Dusty Plasma Effects in Hypervelocity Impacts

Meteoroids and dust routinely bombard objects in space, such as spacecraft and small solar system bodies, and orbital debris also threaten spacecraft in Earth orbit. Such impacts are termed hypervelocity because they occur at velocities greater than the material acoustic speeds, resulting in hydrodynamic behavior. Strong shock waves compress and heat the projectile and target materials, converting kinetic energy to internal and thermal energy and leading to fracturing, melting, vaporization, ionization and cratering. As the partially ionized gas and condensed phase debris expand into the vacuum, plasma oscillations and instabilities produce electromagnetic emissions that threaten spacecraft electronics.

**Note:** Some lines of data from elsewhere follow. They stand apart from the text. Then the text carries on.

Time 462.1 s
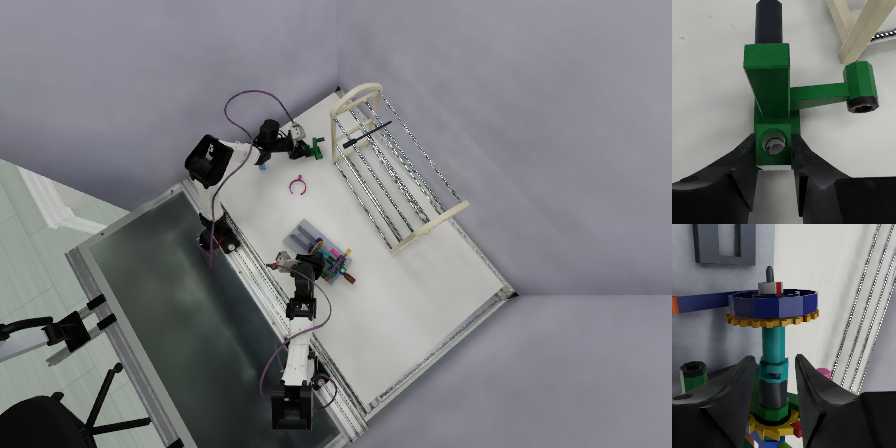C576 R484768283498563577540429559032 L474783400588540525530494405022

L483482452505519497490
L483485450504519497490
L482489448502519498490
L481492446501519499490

Charge attachment to the condensed phase may lead to electron depletion, charge separation, long-range fields, and dusty plasma effects. The research presented examines dust charging in hypervelocity impact plasmas using a combination of experimental observations and dust simulations. First, experimental data from a 2019 light gas gun impact campaign are used to compute the particle size distribution of impact debris and provide evidence of dust charging. Second, we extend orbital motion limited (OML) theory to develop a dust charging and dynamics framework for high energy density (HED) environments. Third, we combine experimental data with the dust evolution model to probe interactions between dust and the impact environment, paying particular attention to quantifying and propagating measurement and model uncertainties. Simulations suggest significant charge depletion occurs in the debris plume shortly after impact. Dust charging depends strongly on initial and environmental conditions, such as the neutral background present in many ground-based facilities. The model predicts transit times and dust charge consistent with plasma measurements. Thermionic emission from impact debris likely explains observations of positively charged debris in light gas gun experiments. This work serves as a starting point for analyzing dust charging in impact plasmas and analogous HED environments, such as laser ablation plasmas.